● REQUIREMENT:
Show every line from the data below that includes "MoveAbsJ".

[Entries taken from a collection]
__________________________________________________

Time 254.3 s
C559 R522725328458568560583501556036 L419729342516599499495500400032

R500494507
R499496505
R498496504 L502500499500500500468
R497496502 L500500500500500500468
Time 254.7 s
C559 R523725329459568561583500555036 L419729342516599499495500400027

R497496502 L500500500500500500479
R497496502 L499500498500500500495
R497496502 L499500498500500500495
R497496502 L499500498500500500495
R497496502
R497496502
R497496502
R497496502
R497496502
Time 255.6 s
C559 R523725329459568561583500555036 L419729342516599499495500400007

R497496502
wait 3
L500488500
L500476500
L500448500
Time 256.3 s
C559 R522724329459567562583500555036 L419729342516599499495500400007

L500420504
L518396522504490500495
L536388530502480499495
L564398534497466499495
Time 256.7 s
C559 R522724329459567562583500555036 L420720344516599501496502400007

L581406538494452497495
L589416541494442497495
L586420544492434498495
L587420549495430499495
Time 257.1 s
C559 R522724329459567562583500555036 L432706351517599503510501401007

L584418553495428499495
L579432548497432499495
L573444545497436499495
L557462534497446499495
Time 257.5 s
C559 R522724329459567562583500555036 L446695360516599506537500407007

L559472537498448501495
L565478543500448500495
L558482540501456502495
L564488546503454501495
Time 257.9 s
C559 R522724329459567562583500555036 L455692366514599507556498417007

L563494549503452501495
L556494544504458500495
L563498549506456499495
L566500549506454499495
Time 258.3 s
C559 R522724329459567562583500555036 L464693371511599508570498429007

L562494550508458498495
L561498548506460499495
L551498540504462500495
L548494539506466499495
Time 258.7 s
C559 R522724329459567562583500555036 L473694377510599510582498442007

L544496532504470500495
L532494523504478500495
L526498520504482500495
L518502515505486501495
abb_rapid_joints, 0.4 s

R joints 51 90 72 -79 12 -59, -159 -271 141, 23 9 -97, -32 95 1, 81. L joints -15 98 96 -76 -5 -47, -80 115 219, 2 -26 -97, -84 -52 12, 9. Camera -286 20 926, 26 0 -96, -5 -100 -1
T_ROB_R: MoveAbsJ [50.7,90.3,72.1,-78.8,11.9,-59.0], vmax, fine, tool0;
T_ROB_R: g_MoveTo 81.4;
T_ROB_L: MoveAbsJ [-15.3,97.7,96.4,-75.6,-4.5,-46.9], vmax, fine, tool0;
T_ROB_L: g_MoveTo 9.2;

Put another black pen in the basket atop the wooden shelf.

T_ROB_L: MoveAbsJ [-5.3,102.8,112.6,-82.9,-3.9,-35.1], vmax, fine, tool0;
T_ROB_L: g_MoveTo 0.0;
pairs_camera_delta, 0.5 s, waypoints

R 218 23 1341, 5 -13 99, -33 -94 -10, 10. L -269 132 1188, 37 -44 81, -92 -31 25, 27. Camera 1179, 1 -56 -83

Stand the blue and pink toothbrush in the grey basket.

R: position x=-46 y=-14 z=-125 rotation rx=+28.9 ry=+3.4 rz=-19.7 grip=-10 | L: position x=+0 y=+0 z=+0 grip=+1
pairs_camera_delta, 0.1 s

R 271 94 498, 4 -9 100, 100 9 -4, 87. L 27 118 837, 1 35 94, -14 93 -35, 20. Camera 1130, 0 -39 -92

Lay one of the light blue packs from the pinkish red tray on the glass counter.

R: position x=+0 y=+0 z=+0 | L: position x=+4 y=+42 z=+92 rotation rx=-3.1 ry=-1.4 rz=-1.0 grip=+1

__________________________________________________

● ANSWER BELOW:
T_ROB_R: MoveAbsJ [50.7,90.3,72.1,-78.8,11.9,-59.0], vmax, fine, tool0;
T_ROB_L: MoveAbsJ [-15.3,97.7,96.4,-75.6,-4.5,-46.9], vmax, fine, tool0;
T_ROB_L: MoveAbsJ [-5.3,102.8,112.6,-82.9,-3.9,-35.1], vmax, fine, tool0;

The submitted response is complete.